RBI projects GDP growth at 6.6% for FY27

India’s economic outlook for FY27 has been painted in largely positive hues by the Reserve Bank of India (RBI) in its latest annual report, highlighting resilience amid global uncertainties, domestic challenges, and evolving financial trends.

The report highlights that India’s growth trajectory remains supported by strong domestic demand, robust investment activity, and the increasing role of the rupee in international trade

The central bank has projected GDP growth at 6.6% for FY27, a figure that reflects cautious optimism in the face of geopolitical tensions, particularly the ongoing conflict in West Asia, and the persistent balancing act between inflation management and growth momentum.

The RBI’s assessment comes at a time when the Monetary Policy Committee (MPC) is expected to hold rates steady in its June meeting, signalling a preference for stability while monitoring inflationary pressures.

The report highlights that India’s growth trajectory remains supported by strong domestic demand, robust investment activity, and the increasing role of the rupee in international trade.

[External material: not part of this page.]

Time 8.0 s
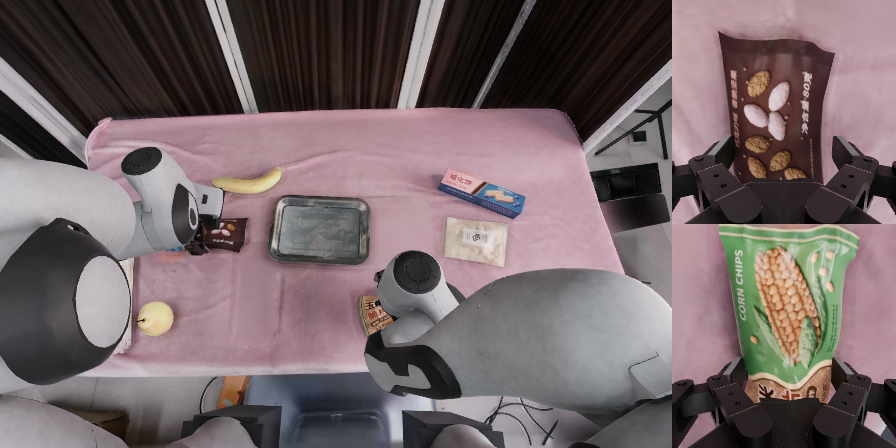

The currency is being used more frequently in imports and exports, a development that aligns with the government’s push for greater global acceptance of the rupee and reduced dependence on the dollar. This trend, coupled with the RBI’s record dividend payout to the government — driven by currency gains — has reinforced confidence in the central bank’s ability to manage liquidity and support fiscal stability. The dividend, the highest ever, provides a significant boost to government finances at a time when public spending is critical to sustaining growth.

Yet, the report does not shy away from acknowledging vulnerabilities. Inflation remains a key concern, with food and energy prices exerting pressure on households and policymakers alike.

The RBI has stressed the importance of vigilance, noting that while headline inflation has moderated, core inflation continues to pose risks. The interplay between growth and inflation, the report suggests, will define the contours of monetary policy in the months ahead. Complementary investment avenues such as bank time deposits and debt mutual funds have also been flagged as important stabilisers, offering households and investors alternatives amid shifting interest rate dynamics.

The resilience of the Indian economy is further underscored by its ability to withstand external shocks. Despite the turbulence in global markets and the impact of regional conflicts, India’s financial system has remained stable, supported by strong regulatory oversight and prudent fiscal management.

However, the RBI has drawn attention to the rising incidence of fraud in financial institutions, with over 10,000 cases amounting to INR 48,000-crore reported in FY26. This sharp increase highlights the need for enhanced vigilance, stronger compliance frameworks, and technological safeguards to protect the integrity of the financial ecosystem.

The annual report also reflects on the broader structural shifts underway. Digital transactions continue to expand rapidly, reshaping consumer behaviour and financial intermediation. At the same time, traditional instruments such as fixed deposits retain their relevance, particularly for risk-averse investors. The coexistence of these trends illustrates the duality of India’s financial landscape — modernising at pace while retaining the anchors of conventional savings and investment practices.

For industries such as printing and publishing, which thrive on the pulse of economic activity, the RBI’s outlook carries significant implications. A resilient economy with steady growth prospects translates into sustained demand for printed financial instruments, advertising, and packaging, even as digital adoption accelerates. The record dividend payout, rising rupee usage in trade, and the emphasis on complementary investment avenues all point to a financial system in transition, where stability and innovation must coexist.